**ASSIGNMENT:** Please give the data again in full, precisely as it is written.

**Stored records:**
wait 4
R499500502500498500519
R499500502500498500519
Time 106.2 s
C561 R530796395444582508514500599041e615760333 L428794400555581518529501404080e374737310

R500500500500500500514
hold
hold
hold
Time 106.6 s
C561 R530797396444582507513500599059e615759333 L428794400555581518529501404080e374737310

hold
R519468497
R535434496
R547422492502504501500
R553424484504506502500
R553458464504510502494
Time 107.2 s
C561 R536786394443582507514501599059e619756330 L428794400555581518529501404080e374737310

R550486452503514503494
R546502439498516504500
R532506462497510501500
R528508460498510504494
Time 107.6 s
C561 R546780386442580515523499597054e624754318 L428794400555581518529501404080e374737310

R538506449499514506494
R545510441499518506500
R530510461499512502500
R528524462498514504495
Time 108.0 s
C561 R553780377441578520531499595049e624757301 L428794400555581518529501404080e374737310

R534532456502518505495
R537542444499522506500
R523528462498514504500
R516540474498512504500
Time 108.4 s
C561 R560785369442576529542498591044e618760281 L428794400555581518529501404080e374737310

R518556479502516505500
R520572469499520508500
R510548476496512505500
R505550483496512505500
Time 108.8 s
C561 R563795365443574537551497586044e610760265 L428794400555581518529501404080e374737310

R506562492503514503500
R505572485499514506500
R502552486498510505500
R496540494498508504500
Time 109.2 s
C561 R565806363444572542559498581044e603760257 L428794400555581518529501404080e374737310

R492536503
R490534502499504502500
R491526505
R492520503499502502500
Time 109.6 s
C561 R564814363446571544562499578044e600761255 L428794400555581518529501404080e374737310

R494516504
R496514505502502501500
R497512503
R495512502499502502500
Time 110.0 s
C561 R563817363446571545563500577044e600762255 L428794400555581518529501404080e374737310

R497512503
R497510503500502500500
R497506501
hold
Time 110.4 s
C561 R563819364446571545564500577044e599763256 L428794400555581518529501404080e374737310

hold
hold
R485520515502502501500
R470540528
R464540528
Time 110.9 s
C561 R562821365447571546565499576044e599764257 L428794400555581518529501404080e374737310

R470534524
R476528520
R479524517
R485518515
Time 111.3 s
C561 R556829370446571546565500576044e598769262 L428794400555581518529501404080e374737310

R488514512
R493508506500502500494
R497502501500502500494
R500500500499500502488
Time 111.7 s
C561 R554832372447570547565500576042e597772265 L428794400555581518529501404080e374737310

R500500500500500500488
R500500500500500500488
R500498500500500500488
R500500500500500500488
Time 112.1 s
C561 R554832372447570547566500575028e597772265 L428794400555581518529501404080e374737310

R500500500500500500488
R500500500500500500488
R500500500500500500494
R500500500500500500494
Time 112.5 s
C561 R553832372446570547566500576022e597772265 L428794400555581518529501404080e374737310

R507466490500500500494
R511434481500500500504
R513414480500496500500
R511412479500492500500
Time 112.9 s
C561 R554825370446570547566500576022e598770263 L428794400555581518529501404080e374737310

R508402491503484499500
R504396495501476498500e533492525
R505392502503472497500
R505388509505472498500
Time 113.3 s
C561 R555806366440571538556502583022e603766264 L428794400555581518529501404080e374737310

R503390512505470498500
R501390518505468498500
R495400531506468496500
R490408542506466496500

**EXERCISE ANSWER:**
wait 4
R499500502500498500519
R499500502500498500519
Time 106.2 s
C561 R530796395444582508514500599041e615760333 L428794400555581518529501404080e374737310

R500500500500500500514
hold
hold
hold
Time 106.6 s
C561 R530797396444582507513500599059e615759333 L428794400555581518529501404080e374737310

hold
R519468497
R535434496
R547422492502504501500
R553424484504506502500
R553458464504510502494
Time 107.2 s
C561 R536786394443582507514501599059e619756330 L428794400555581518529501404080e374737310

R550486452503514503494
R546502439498516504500
R532506462497510501500
R528508460498510504494
Time 107.6 s
C561 R546780386442580515523499597054e624754318 L428794400555581518529501404080e374737310

R538506449499514506494
R545510441499518506500
R530510461499512502500
R528524462498514504495
Time 108.0 s
C561 R553780377441578520531499595049e624757301 L428794400555581518529501404080e374737310

R534532456502518505495
R537542444499522506500
R523528462498514504500
R516540474498512504500
Time 108.4 s
C561 R560785369442576529542498591044e618760281 L428794400555581518529501404080e374737310

R518556479502516505500
R520572469499520508500
R510548476496512505500
R505550483496512505500
Time 108.8 s
C561 R563795365443574537551497586044e610760265 L428794400555581518529501404080e374737310

R506562492503514503500
R505572485499514506500
R502552486498510505500
R496540494498508504500
Time 109.2 s
C561 R565806363444572542559498581044e603760257 L428794400555581518529501404080e374737310

R492536503
R490534502499504502500
R491526505
R492520503499502502500
Time 109.6 s
C561 R564814363446571544562499578044e600761255 L428794400555581518529501404080e374737310

R494516504
R496514505502502501500
R497512503
R495512502499502502500
Time 110.0 s
C561 R563817363446571545563500577044e600762255 L428794400555581518529501404080e374737310

R497512503
R497510503500502500500
R497506501
hold
Time 110.4 s
C561 R563819364446571545564500577044e599763256 L428794400555581518529501404080e374737310

hold
hold
R485520515502502501500
R470540528
R464540528
Time 110.9 s
C561 R562821365447571546565499576044e599764257 L428794400555581518529501404080e374737310

R470534524
R476528520
R479524517
R485518515
Time 111.3 s
C561 R556829370446571546565500576044e598769262 L428794400555581518529501404080e374737310

R488514512
R493508506500502500494
R497502501500502500494
R500500500499500502488
Time 111.7 s
C561 R554832372447570547565500576042e597772265 L428794400555581518529501404080e374737310

R500500500500500500488
R500500500500500500488
R500498500500500500488
R500500500500500500488
Time 112.1 s
C561 R554832372447570547566500575028e597772265 L428794400555581518529501404080e374737310

R500500500500500500488
R500500500500500500488
R500500500500500500494
R500500500500500500494
Time 112.5 s
C561 R553832372446570547566500576022e597772265 L428794400555581518529501404080e374737310

R507466490500500500494
R511434481500500500504
R513414480500496500500
R511412479500492500500
Time 112.9 s
C561 R554825370446570547566500576022e598770263 L428794400555581518529501404080e374737310

R508402491503484499500
R504396495501476498500e533492525
R505392502503472497500
R505388509505472498500
Time 113.3 s
C561 R555806366440571538556502583022e603766264 L428794400555581518529501404080e374737310

R503390512505470498500
R501390518505468498500
R495400531506468496500
R490408542506466496500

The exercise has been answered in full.